U.S., Russia Put Missiles off Alert Countries Agree Not to Presume They're Enemies

By Compiled From News Services | St Louis Post-Dispatch (MO), January 15, 1994 | Go to article overview

U.S., Russia Put Missiles off Alert Countries Agree Not to Presume They're Enemies


Compiled From News Services, St Louis Post-Dispatch (MO)


The United States and Russia took the world off nuclear alert at a breakthrough summit meeting Friday.

In their effort to make the future safer, President Bill Clinton and Russian President Boris Yeltsin signed a declaration promising by May 30 to stop aiming their long-range nuclear missiles at each other's country or at other countries.

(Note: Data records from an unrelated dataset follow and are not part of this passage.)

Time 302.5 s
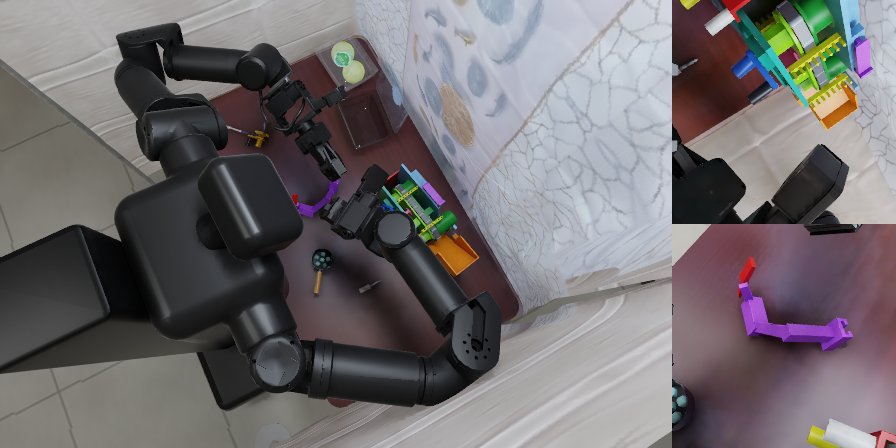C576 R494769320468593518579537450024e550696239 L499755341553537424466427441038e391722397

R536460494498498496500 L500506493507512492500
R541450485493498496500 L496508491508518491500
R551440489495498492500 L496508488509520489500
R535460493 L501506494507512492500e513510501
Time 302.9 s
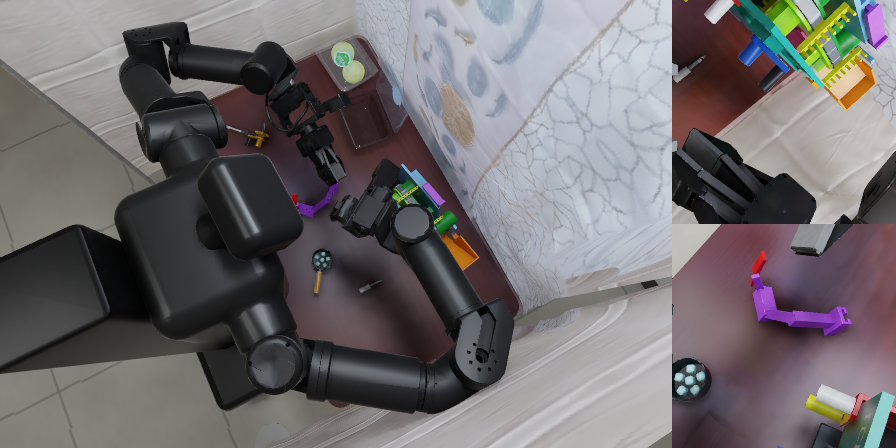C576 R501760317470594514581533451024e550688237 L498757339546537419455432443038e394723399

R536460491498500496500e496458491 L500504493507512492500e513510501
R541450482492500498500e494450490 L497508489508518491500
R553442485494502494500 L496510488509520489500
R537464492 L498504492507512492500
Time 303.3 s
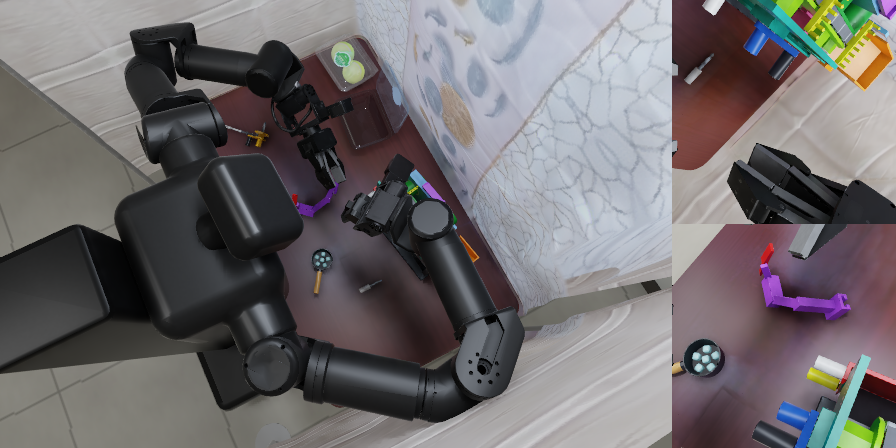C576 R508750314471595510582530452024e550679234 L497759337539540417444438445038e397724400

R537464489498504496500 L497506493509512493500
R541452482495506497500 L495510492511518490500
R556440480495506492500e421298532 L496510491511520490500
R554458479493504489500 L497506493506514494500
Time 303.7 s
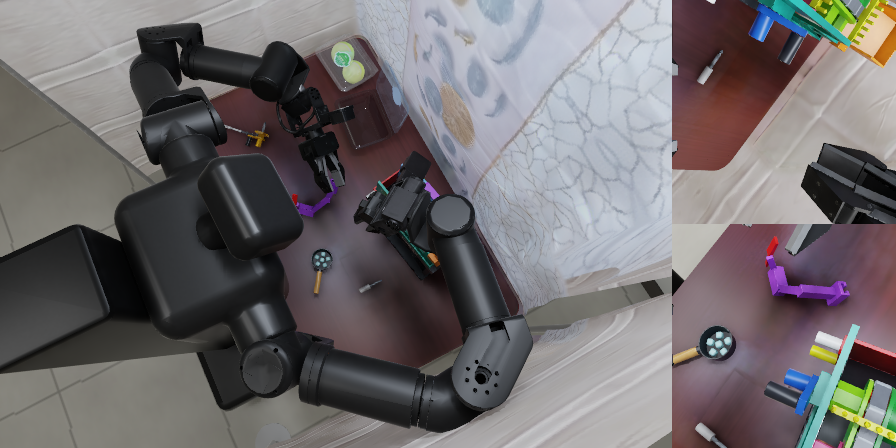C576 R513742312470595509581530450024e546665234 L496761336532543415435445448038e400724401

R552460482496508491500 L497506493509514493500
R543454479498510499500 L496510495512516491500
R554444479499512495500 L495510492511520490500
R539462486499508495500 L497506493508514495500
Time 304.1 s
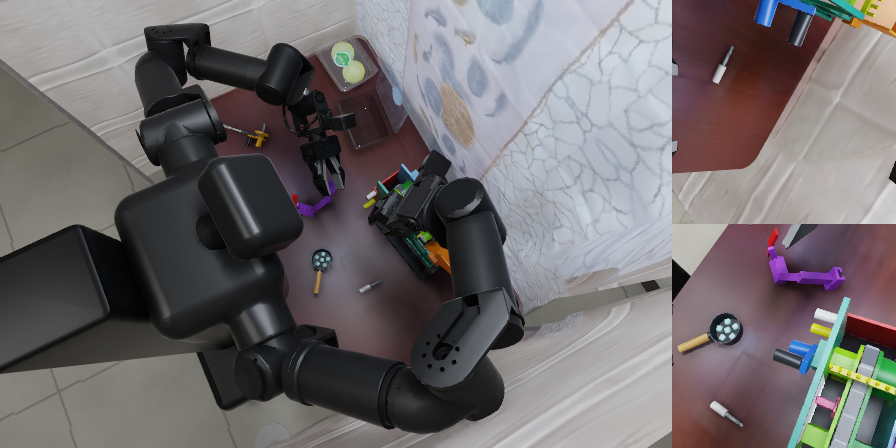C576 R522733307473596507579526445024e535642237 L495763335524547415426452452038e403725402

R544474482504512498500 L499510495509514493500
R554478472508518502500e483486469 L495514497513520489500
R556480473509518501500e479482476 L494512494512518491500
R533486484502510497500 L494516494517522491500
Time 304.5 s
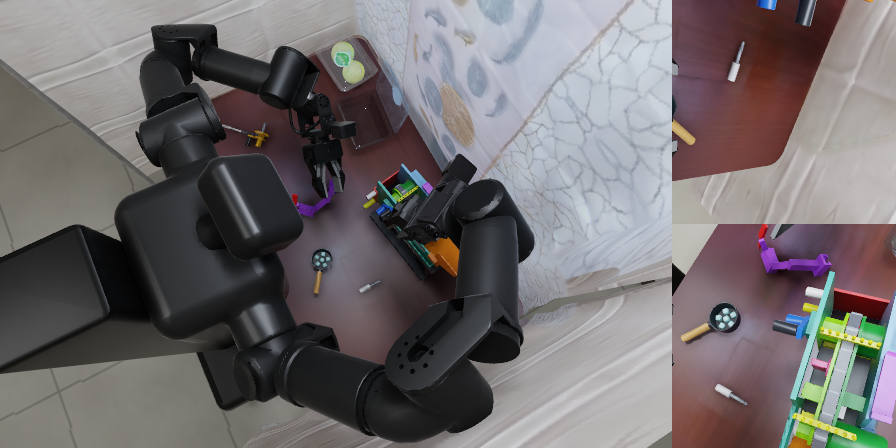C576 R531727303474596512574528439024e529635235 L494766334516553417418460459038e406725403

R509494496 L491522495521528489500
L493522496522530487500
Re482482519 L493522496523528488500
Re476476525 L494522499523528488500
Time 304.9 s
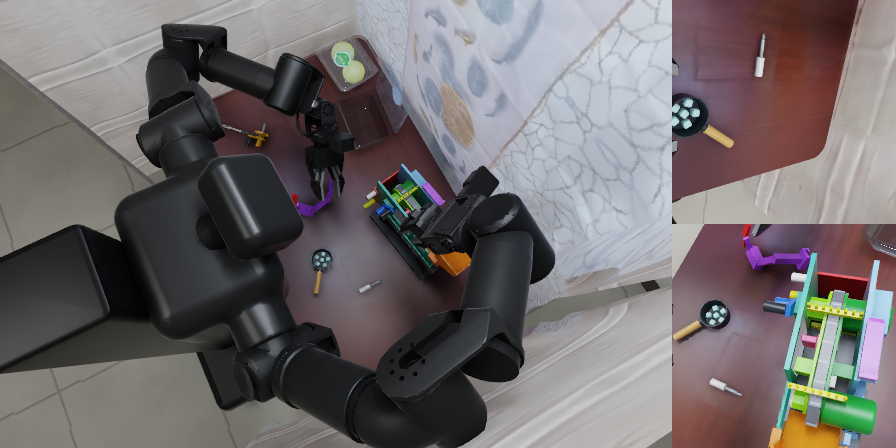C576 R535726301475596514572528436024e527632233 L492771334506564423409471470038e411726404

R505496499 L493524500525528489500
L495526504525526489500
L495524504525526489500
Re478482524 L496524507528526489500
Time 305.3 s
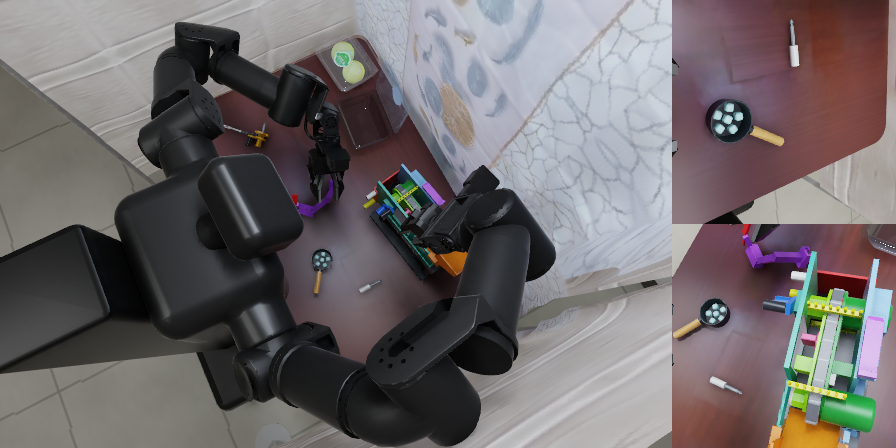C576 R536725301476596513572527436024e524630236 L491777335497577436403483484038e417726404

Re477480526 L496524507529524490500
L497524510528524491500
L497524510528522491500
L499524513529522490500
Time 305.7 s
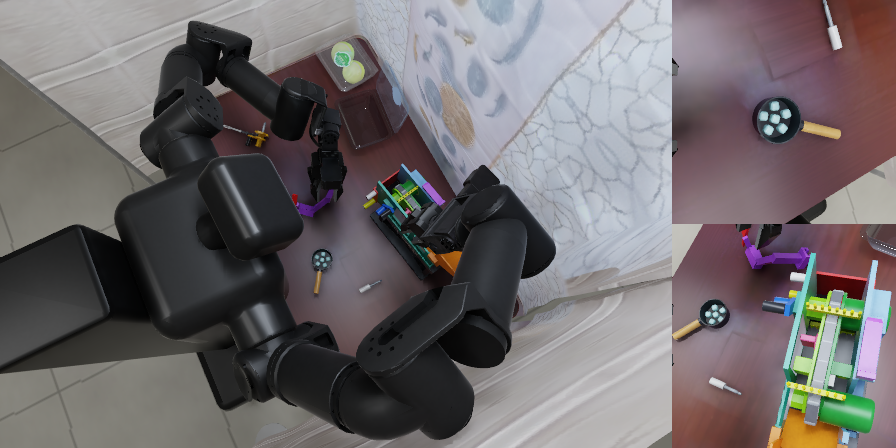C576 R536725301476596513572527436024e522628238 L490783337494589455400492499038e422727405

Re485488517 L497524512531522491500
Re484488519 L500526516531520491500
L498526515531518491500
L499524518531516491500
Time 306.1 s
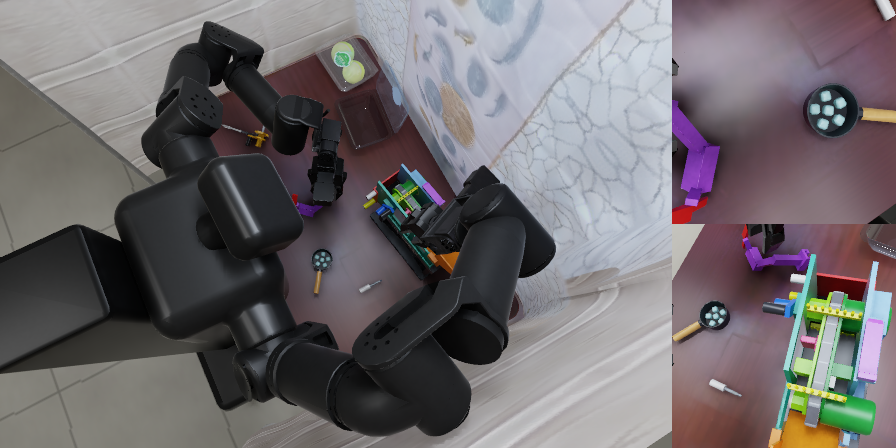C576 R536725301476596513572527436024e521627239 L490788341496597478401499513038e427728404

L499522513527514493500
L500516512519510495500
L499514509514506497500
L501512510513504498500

"For the first time in nearly half a century - virtually since the dawn of the Nuclear Age - the United States and Russia will not operate nuclear forces, day-to-day, in a manner that presumes they are adversaries," their declaration said.

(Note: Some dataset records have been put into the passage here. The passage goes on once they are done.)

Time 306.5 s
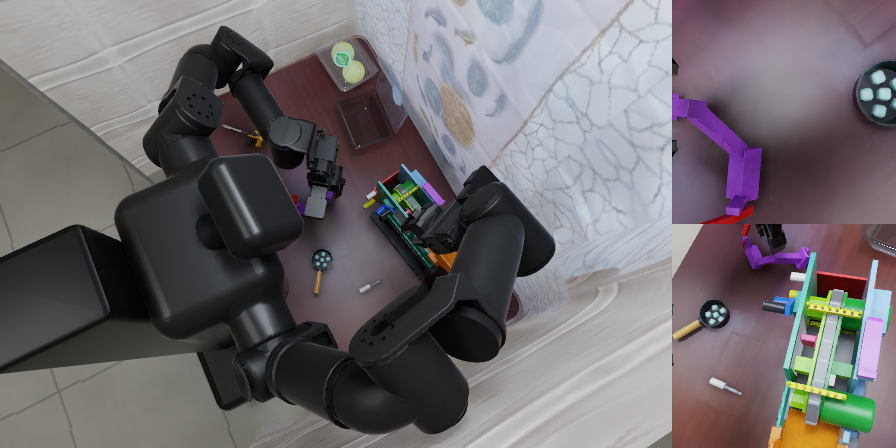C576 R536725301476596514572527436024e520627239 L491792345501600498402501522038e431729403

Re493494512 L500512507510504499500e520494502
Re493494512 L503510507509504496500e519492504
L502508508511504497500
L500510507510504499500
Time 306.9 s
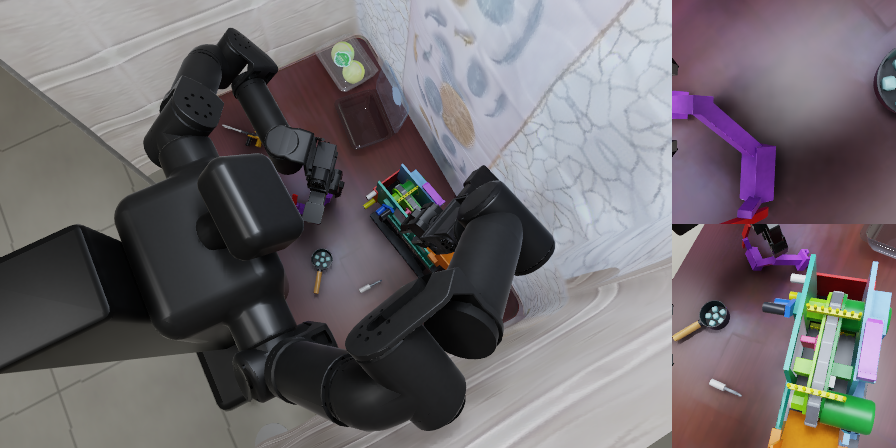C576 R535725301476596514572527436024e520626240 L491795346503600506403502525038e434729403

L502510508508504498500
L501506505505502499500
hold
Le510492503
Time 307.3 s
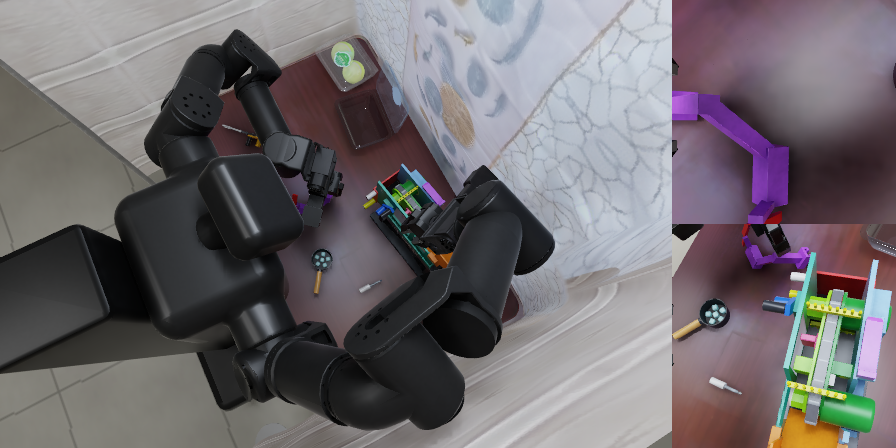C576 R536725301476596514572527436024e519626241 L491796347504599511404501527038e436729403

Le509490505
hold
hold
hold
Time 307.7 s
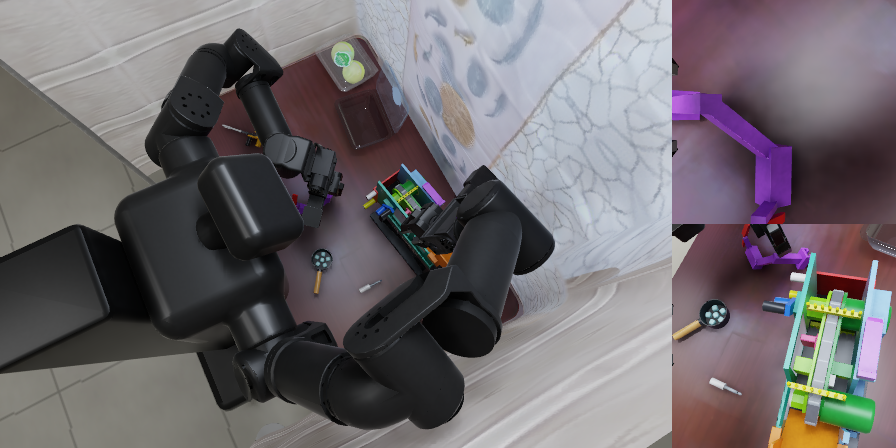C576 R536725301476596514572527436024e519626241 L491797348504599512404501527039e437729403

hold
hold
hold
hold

At the signing of a parallel agreement, Ukrainian President Leonid M. Kravchuk promised Clinton and Yeltsin that Ukraine would dismantle and ship to Russia "in the shortest possible time" all 1,800 long-range nuclear warheads the Soviet Union left behind after its disintegration.

In a televised "town hall" meeting after signing the two major weapons accords, Clinton urged the Russian people to "choose the future" as they stand at a crossroad of history.

Under the first agreement, most of the long-range missiles will be taken off-target. A few of the older ones will be aimed at ocean expanses.

Experts say there is no way for one side to know whether the other is cheating. And the missiles can be retargeted within minutes. But the growing trust between the two sides, Uon trigger-alert and glowering at each other for more than four decades, obscured such reservations.

Clinton and Yeltsin capped their two-day summit meeting Friday with a series of agreements intended to build what Clinton calls "an equal partnership" between the United States and Russia. They also:

Affirmed Clinton's "Partnership for Peace" plan as the best way for NATO to expand its role into gradually providing security for all of Europe, including full support and participation by Russia.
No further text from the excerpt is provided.